Timber residue from the plant is used to fuel a biomass burner. This includes bark stripped from the logs at the start of the manufacturing process, wood dust extracted from various production processes around the plant, along with any timber residue and non-specification timber flakes. The burner generates heat for use in the drying and curing stages in board production – see panel, right. ‘Moisture content of fuel is critical,’ says Day. ‘Too wet and it can kill the fire; too dry and it will combust too quickly.’

Even rainwater run-off from the facility’s new building and the hardstanding is treated to minimise its environmental impact. It is treated in a new three-stage drainage system of reed beds to remove large particles, oily residues, fine grit and sediment from the run-off before it is allowed to enter the local watercourses. 

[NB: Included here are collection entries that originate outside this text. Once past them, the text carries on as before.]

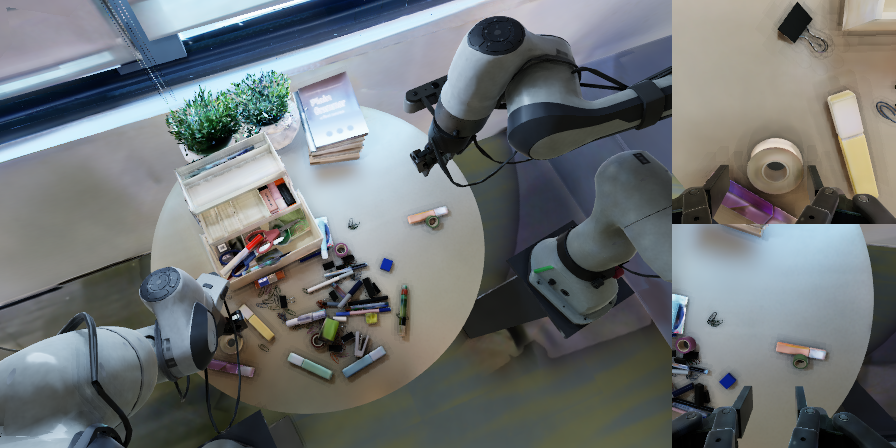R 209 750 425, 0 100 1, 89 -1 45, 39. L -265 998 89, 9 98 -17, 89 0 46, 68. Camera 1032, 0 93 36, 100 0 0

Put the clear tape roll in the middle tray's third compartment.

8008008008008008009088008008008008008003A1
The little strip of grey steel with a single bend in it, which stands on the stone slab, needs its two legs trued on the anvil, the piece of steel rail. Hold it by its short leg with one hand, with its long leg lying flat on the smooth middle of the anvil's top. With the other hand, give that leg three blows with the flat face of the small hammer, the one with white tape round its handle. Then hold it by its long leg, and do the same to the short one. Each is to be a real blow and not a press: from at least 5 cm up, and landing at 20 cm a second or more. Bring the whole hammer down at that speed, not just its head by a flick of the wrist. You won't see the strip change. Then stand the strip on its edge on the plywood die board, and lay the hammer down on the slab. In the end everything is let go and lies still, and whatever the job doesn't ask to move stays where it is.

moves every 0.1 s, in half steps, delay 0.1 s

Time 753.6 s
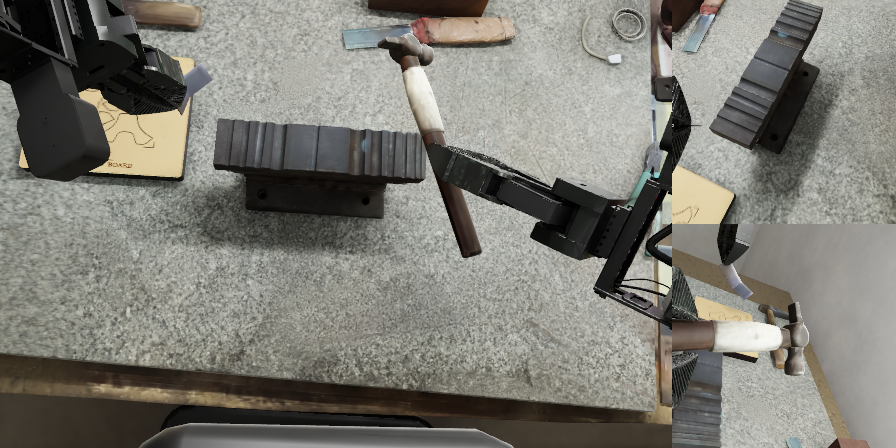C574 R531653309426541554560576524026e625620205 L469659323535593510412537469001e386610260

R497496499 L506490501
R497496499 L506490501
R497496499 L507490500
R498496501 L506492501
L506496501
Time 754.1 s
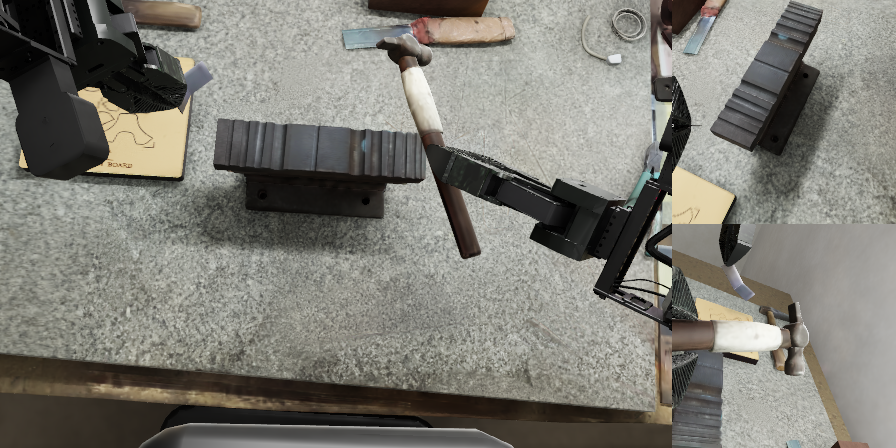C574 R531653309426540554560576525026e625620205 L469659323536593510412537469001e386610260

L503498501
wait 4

As with all Norbord manufacturing sites, the Inverness plant is certified to ISO14001, the international standard for environmental management. 

1 Raw material

Timber from responsibly managed forests in the UK is delivered to Norbord’s Inverness production facility by truck. The plant uses a mix of pine, spruce and birch to manufacture its OSB 3 boards. The timber is loaded onto the log deck for processing in the wood room. Logs are stripped of their bark before a pusher drives them into the strander where spinning blades tear them into the flakes that are the basis of OSB.


 

The dryer 
A conveyor delivers the wood flakes to the wet bin, and they drop into the dryer below – a giant spinning drum by heated to 40MW supplied by the biomass burner. Dry flakes then pass through a cyclone (the same technology Dyson uses in its vacuum cleaners), where dust and fine particulates are removed.


 

Screening

Dust-free, the wood flakes pass to a primary screening machine which separates the flakes into two sizes: over 10mm for the board’s outer layers and 4mm-10mm for its core. A conveyor delivers the flakes to their respective storage bins: two for the surface flakes, two for the core. In a separate plant, the fine particulates removed by the cyclone pass through a secondary screening process whereby the larger particulates are reclaimed and added to the core bin. The remaining dust and tiny particulates are sent to the biomass burner for use as fuel.


 

Forming the mat 

The smaller flakes progress to a blender where wax and formaldehyde-free resin are added. The wax acts as a coating and lubricant to ensure flakes are evenly coated in resin. The process is identical for larger flakes, but water is also added to increase their moisture content to help with heat transfer later. Coated flakes are then conveyed to the board forming line. First a layer of larger flakes is laid parallel to the conveyor. Next the first of two layers of core flakes is added, perpendicular to the surface layer to give the board its strength. Flakes in these two layers get progressively smaller the closer they are to the eventual core of the board. Finally the top layer is added, perpendicular to the core flakes to form the ‘mat’, or uncured board. An X-ray machine scans the mat to ensure it conforms to specification. 

 

Curing and cooling the mat 

The mat is sprayed with water to help with heat transfer before it enters the press. Steel belts enclose it top and bottom and are squeezed between platens to compress the mat. Oil heated in the biomass plant keeps the platens warm. Along the press 42 platen frames control heat and pressure to cure the resin and form a continuous length of board.  As it leaves the press, the OSB is cut into lengths by a saw which moves diagonally at the same speed as the conveyor to give the board a straight cut. Boards are weighed and subjected to ultrasound to ensure consistency of product before being stamped with Norbord’s branding, a CE mark and a code to ensure traceability. Finally, the still warm ‘master boards’ are cooled in rotating racks.

Cutting the boards 

When the master boards have cooled they are sawn into six standard-sized boards. The finished boards are then stacked and taken to the warehouse for distribution. The whole process from raw material to finished board takes about three hours.